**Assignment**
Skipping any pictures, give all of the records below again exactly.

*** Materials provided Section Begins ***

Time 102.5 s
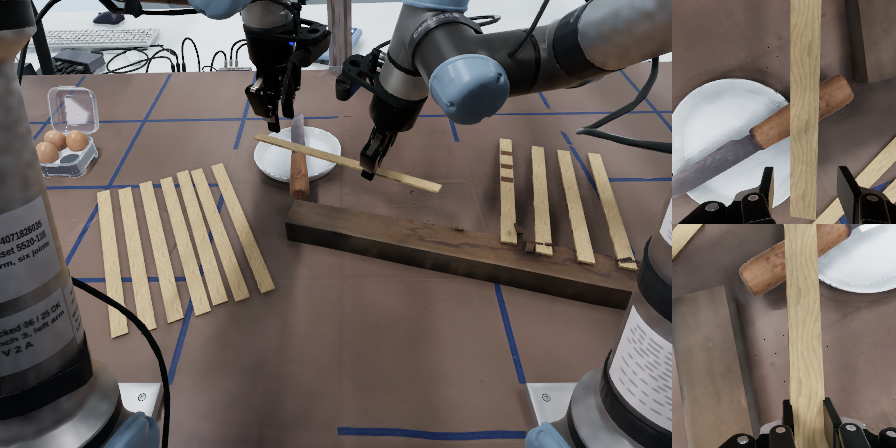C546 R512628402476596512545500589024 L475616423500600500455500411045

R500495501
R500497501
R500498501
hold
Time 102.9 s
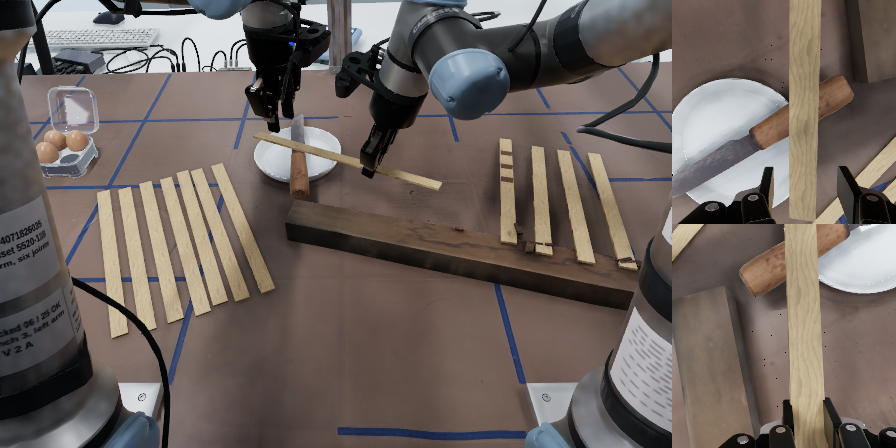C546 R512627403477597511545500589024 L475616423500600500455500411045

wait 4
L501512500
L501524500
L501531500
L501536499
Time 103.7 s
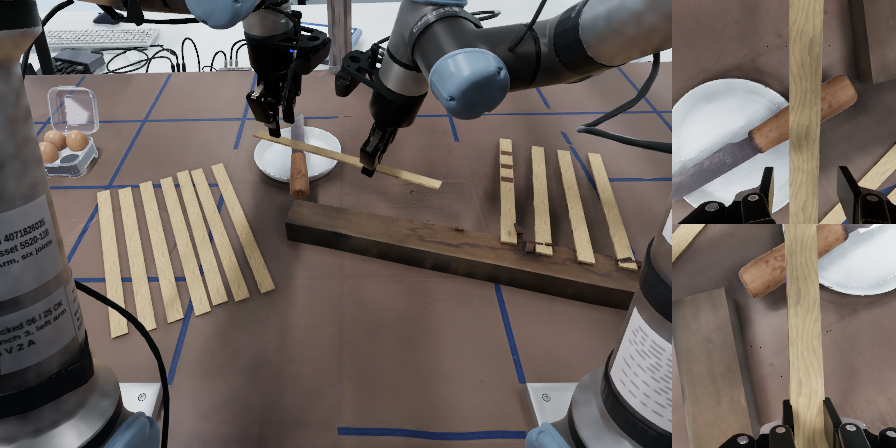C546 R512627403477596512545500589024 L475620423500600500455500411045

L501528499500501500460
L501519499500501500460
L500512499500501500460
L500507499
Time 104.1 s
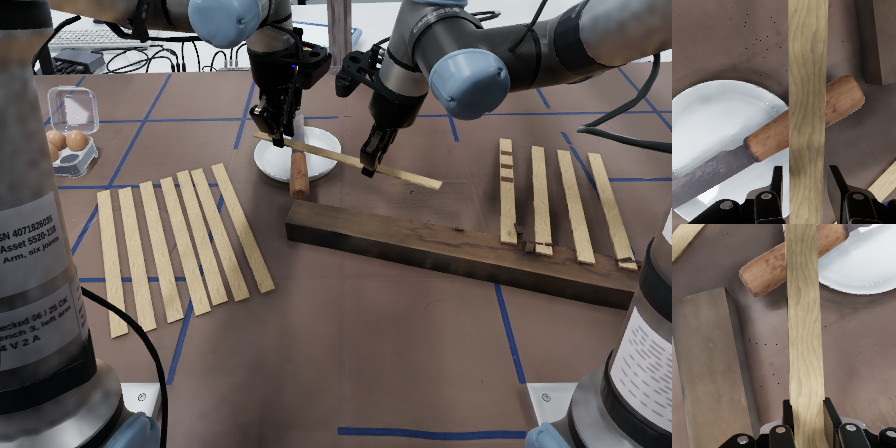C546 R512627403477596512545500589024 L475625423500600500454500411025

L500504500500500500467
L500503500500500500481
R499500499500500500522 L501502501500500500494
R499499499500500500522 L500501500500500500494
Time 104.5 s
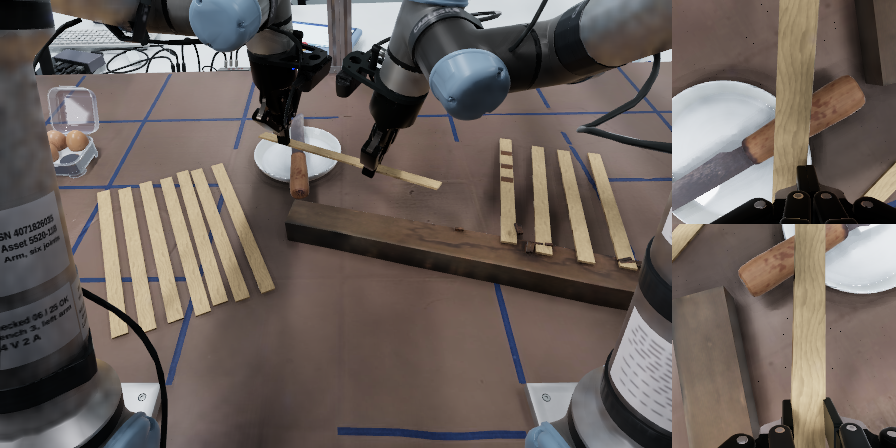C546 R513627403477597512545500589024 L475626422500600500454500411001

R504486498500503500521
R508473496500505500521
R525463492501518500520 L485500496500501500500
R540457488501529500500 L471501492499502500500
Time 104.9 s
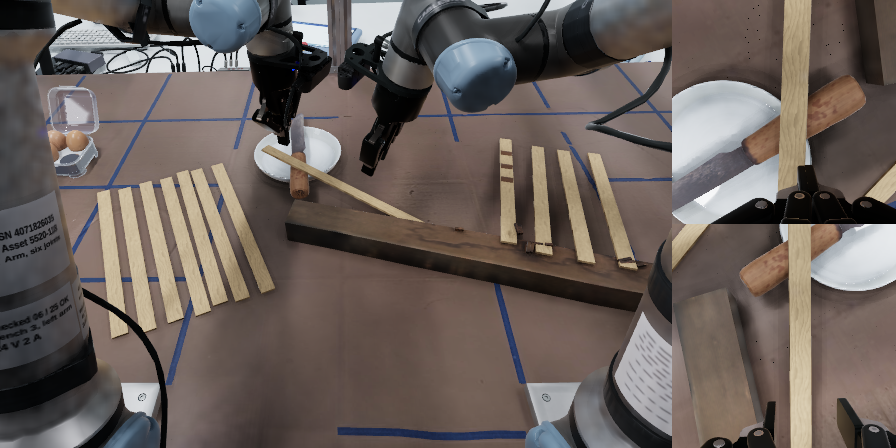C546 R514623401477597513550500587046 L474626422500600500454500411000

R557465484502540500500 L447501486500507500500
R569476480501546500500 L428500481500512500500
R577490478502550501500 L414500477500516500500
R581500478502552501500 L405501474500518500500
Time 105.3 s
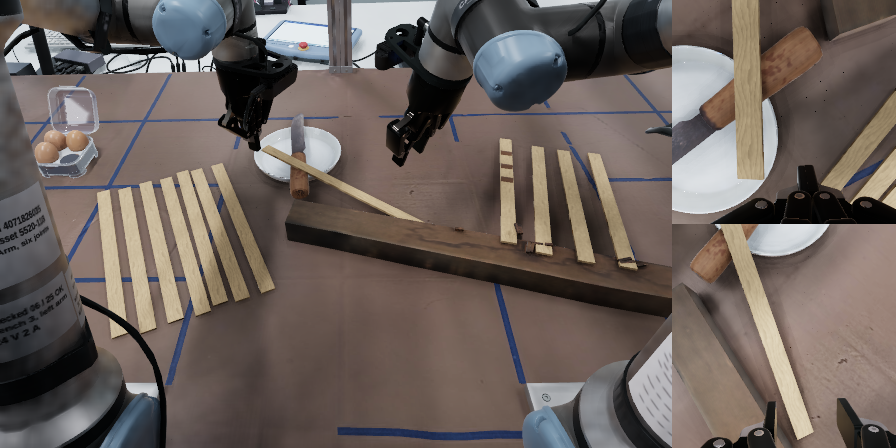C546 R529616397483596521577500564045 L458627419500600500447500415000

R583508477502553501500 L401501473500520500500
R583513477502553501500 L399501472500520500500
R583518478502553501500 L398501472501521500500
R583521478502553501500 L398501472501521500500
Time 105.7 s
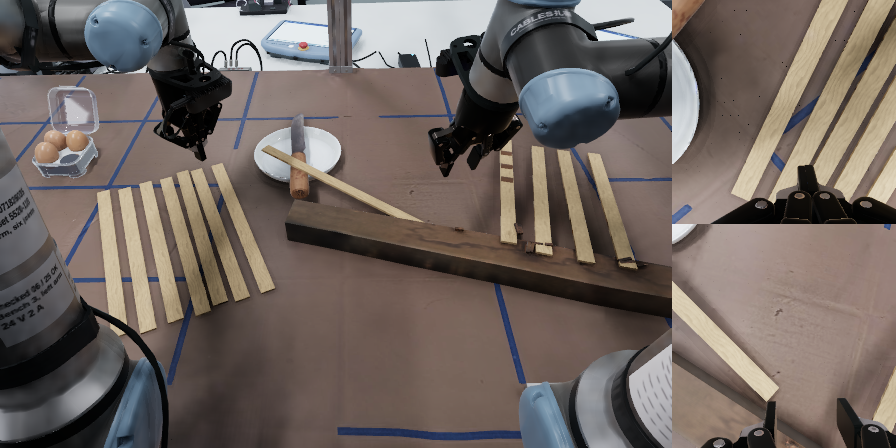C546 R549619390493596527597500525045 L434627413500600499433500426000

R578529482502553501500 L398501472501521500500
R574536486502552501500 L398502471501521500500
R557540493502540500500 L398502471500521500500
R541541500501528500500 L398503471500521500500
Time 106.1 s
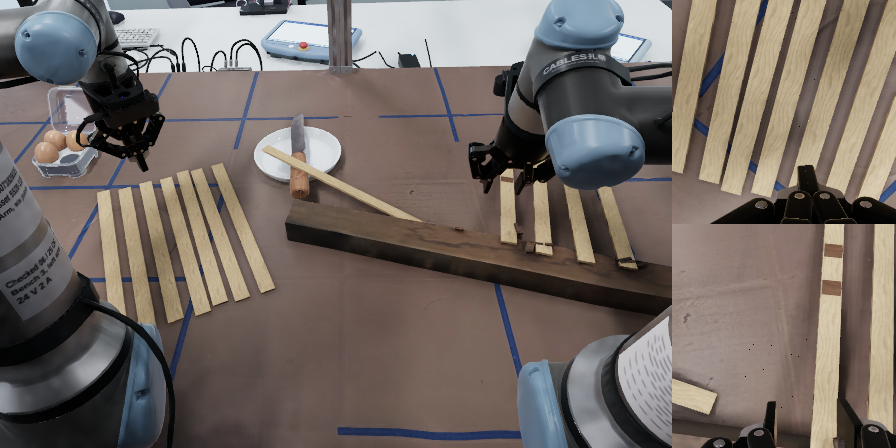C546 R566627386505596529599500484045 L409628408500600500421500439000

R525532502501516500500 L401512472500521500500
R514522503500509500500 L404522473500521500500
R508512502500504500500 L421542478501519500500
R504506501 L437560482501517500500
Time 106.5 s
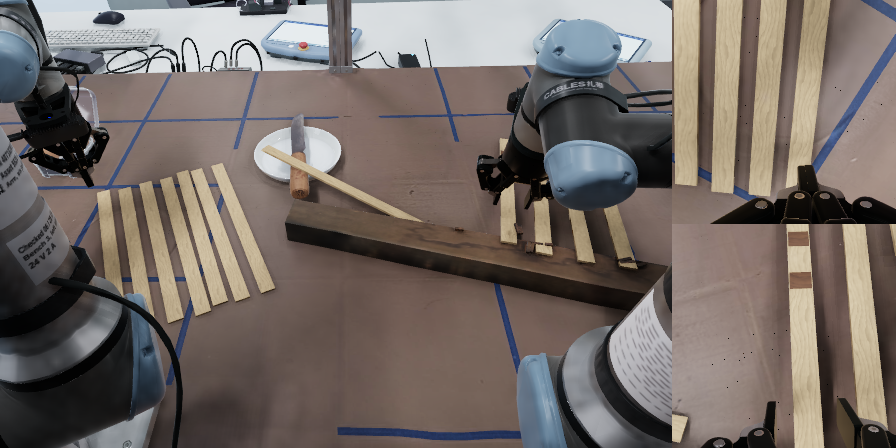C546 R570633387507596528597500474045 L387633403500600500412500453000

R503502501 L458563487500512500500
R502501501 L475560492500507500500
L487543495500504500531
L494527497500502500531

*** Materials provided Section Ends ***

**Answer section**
Time 102.5 s
C546 R512628402476596512545500589024 L475616423500600500455500411045

R500495501
R500497501
R500498501
hold
Time 102.9 s
C546 R512627403477597511545500589024 L475616423500600500455500411045

wait 4
L501512500
L501524500
L501531500
L501536499
Time 103.7 s
C546 R512627403477596512545500589024 L475620423500600500455500411045

L501528499500501500460
L501519499500501500460
L500512499500501500460
L500507499
Time 104.1 s
C546 R512627403477596512545500589024 L475625423500600500454500411025

L500504500500500500467
L500503500500500500481
R499500499500500500522 L501502501500500500494
R499499499500500500522 L500501500500500500494
Time 104.5 s
C546 R513627403477597512545500589024 L475626422500600500454500411001

R504486498500503500521
R508473496500505500521
R525463492501518500520 L485500496500501500500
R540457488501529500500 L471501492499502500500
Time 104.9 s
C546 R514623401477597513550500587046 L474626422500600500454500411000

R557465484502540500500 L447501486500507500500
R569476480501546500500 L428500481500512500500
R577490478502550501500 L414500477500516500500
R581500478502552501500 L405501474500518500500
Time 105.3 s
C546 R529616397483596521577500564045 L458627419500600500447500415000

R583508477502553501500 L401501473500520500500
R583513477502553501500 L399501472500520500500
R583518478502553501500 L398501472501521500500
R583521478502553501500 L398501472501521500500
Time 105.7 s
C546 R549619390493596527597500525045 L434627413500600499433500426000

R578529482502553501500 L398501472501521500500
R574536486502552501500 L398502471501521500500
R557540493502540500500 L398502471500521500500
R541541500501528500500 L398503471500521500500
Time 106.1 s
C546 R566627386505596529599500484045 L409628408500600500421500439000

R525532502501516500500 L401512472500521500500
R514522503500509500500 L404522473500521500500
R508512502500504500500 L421542478501519500500
R504506501 L437560482501517500500
Time 106.5 s
C546 R570633387507596528597500474045 L387633403500600500412500453000

R503502501 L458563487500512500500
R502501501 L475560492500507500500
L487543495500504500531
L494527497500502500531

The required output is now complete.